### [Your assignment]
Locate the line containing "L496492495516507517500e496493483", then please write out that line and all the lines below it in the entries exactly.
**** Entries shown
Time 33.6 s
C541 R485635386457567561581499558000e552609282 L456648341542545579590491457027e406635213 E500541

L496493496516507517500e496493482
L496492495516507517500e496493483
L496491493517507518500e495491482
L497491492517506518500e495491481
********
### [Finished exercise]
L496492495516507517500e496493483
L496491493517507518500e495491482
L497491492517506518500e495491481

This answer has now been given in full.